Here are the options we use for launching the Spring Boot language server:
- from within Eclipse: https://github.com/spring-projects/sts4/blob/master/eclipse-language-servers/org.springframework.tooling.boot.ls/src/org/springframework/tooling/boot/ls/SpringBootLanguageServer.java#L47
- from within Visual Studio Code: tbd
- from within Theia: tbd
tbd
tbd
You have two options if you want to debug the Spring Boot language server.
- you can modify the startup params to include the JVM debug options and create a remote debug connection to it from your favorite IDE. This is easy, but it isn't super useful if you want to modify the language server itself.

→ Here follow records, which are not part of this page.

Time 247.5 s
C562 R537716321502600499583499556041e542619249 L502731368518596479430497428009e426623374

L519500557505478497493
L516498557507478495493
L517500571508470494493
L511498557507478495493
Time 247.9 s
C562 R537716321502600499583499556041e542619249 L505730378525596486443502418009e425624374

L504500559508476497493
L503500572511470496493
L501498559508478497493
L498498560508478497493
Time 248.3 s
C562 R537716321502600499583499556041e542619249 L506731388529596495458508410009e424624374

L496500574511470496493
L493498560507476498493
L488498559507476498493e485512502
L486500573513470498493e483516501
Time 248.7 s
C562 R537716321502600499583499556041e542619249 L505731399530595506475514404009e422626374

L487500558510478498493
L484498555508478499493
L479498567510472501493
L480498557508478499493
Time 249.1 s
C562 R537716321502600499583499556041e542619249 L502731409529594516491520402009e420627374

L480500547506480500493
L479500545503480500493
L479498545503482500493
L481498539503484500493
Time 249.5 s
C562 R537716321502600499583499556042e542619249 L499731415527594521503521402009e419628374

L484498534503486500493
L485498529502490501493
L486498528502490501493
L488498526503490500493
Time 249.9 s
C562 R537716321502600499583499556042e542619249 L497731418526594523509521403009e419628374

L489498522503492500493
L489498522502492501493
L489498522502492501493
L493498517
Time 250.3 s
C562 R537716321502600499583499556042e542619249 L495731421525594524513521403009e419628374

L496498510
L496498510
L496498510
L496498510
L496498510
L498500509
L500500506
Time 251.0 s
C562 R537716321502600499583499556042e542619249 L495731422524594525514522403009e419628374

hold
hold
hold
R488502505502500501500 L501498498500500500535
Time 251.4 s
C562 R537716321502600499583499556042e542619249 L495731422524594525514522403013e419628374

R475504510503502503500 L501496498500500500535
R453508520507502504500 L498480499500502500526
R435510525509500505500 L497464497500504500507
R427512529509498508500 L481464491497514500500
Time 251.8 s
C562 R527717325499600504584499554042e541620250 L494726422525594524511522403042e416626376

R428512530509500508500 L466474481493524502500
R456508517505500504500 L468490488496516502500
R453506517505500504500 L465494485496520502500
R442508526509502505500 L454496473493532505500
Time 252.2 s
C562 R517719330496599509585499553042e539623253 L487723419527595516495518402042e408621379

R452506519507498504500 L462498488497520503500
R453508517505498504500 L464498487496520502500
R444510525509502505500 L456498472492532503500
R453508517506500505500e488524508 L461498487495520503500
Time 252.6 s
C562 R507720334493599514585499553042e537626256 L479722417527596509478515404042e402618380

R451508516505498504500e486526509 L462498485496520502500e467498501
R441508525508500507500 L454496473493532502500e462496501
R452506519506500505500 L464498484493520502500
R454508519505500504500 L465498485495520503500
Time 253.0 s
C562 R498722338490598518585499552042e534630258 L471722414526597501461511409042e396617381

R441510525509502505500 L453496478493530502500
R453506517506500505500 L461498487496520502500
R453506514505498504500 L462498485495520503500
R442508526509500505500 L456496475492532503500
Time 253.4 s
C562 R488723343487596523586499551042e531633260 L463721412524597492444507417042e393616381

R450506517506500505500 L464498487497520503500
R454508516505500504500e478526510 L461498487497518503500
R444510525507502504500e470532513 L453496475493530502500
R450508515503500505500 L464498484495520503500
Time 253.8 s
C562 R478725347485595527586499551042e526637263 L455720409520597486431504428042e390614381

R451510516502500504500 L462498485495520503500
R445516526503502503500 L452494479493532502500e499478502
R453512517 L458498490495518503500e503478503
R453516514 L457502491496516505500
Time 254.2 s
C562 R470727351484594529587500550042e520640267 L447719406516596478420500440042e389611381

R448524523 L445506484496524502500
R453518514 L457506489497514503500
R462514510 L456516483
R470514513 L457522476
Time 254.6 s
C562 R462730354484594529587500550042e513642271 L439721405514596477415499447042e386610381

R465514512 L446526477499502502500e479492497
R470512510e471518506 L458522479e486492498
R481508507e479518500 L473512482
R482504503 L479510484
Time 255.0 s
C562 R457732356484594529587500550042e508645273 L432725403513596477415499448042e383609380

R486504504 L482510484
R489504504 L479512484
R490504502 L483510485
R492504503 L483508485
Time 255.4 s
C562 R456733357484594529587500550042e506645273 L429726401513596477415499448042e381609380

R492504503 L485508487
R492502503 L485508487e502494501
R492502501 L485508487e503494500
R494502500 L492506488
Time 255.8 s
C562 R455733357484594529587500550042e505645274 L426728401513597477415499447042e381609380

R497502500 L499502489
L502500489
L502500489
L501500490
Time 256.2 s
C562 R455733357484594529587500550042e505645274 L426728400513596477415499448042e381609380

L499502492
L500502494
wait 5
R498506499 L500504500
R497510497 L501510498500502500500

- you can launch the Spring Boot language server as a standard Java process from within your IDE (as any other Java process) and debug it from there. When doing so, you would need to start it up with a specific param to invert the process the client connects to the language server (so the client needs to allow this kind of creating a connection).
(more details tbd)
The Spring Boot language server depends on the JDT language server to be around and running. The language server communicates with the JDT-LS in order to resolve projects and get classpath information, search for java types and packages, and similar things.
The setup for this communication is described in more detail here: https://github.com/spring-projects/sts4/issues/76#issuecomment-427074764
The Spring Boot language server does not depend on any specific build system available at runtime. It communicates with the JDT-LS in order to get classpath information, etc. Therefore it usually does not build projects on its own or resolve the classpath on its own.
There is a deprecated mechanism included in the Spring Boot language server that uses Maven or Gradle directly to resolve project/classpath information, but that mechanism will be removed in the near future and users of the Spring Boot language server should not rely on that fallback mechanism to be there.